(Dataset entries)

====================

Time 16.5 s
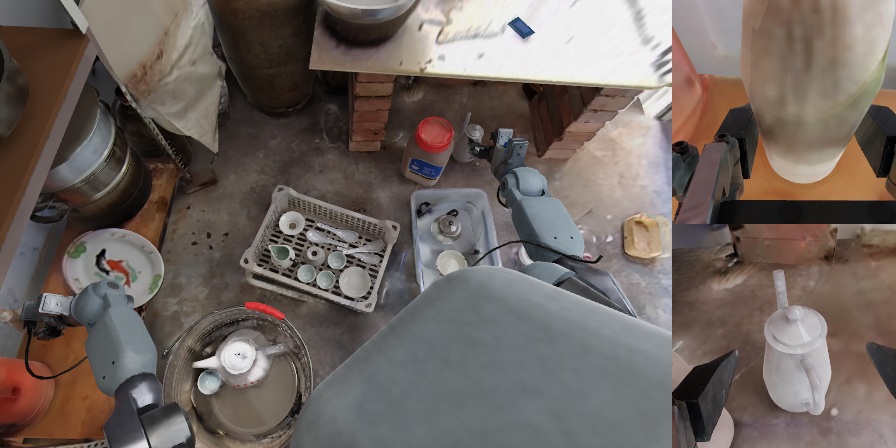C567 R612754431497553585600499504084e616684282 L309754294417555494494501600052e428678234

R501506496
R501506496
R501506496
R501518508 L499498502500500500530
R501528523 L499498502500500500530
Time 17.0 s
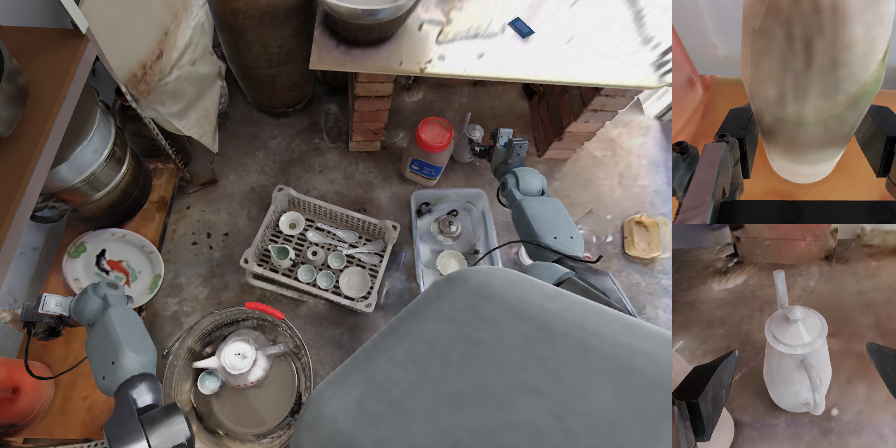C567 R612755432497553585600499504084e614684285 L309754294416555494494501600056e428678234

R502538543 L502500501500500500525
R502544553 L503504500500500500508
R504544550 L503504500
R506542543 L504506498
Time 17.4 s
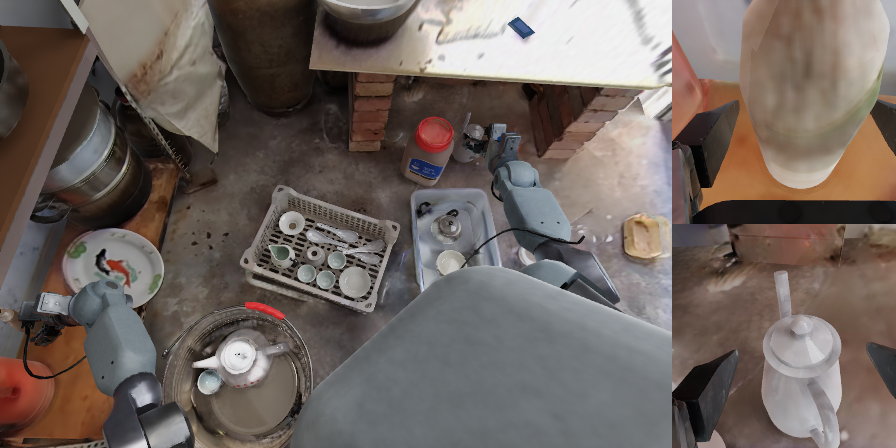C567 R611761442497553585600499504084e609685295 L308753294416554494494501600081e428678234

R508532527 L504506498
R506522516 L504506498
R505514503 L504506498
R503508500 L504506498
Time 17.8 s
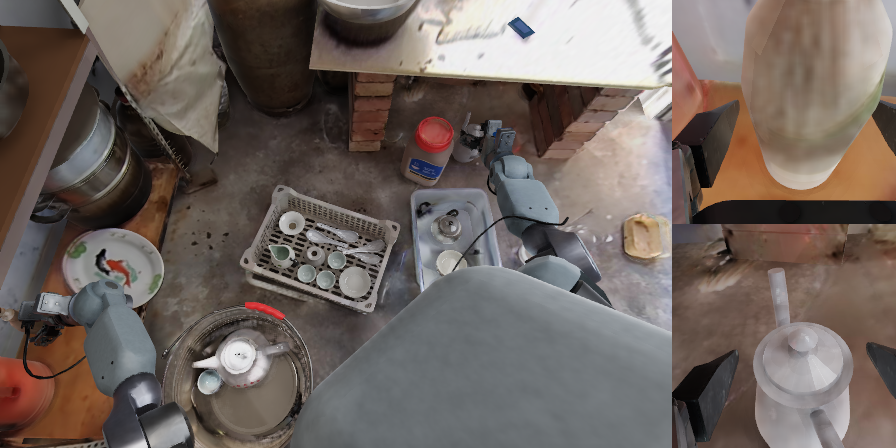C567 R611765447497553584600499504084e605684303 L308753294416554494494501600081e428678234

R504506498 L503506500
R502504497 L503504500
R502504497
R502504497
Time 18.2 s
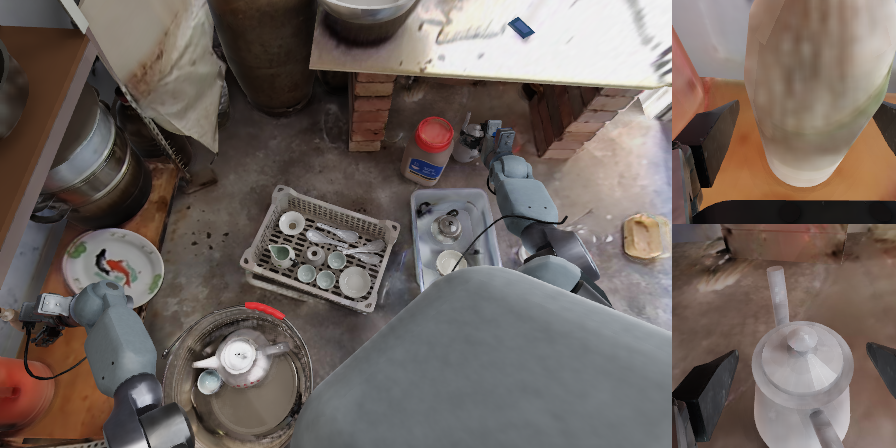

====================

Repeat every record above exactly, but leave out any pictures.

Time 16.5 s
C567 R612754431497553585600499504084e616684282 L309754294417555494494501600052e428678234

R501506496
R501506496
R501506496
R501518508 L499498502500500500530
R501528523 L499498502500500500530
Time 17.0 s
C567 R612755432497553585600499504084e614684285 L309754294416555494494501600056e428678234

R502538543 L502500501500500500525
R502544553 L503504500500500500508
R504544550 L503504500
R506542543 L504506498
Time 17.4 s
C567 R611761442497553585600499504084e609685295 L308753294416554494494501600081e428678234

R508532527 L504506498
R506522516 L504506498
R505514503 L504506498
R503508500 L504506498
Time 17.8 s
C567 R611765447497553584600499504084e605684303 L308753294416554494494501600081e428678234

R504506498 L503506500
R502504497 L503504500
R502504497
R502504497
Time 18.2 s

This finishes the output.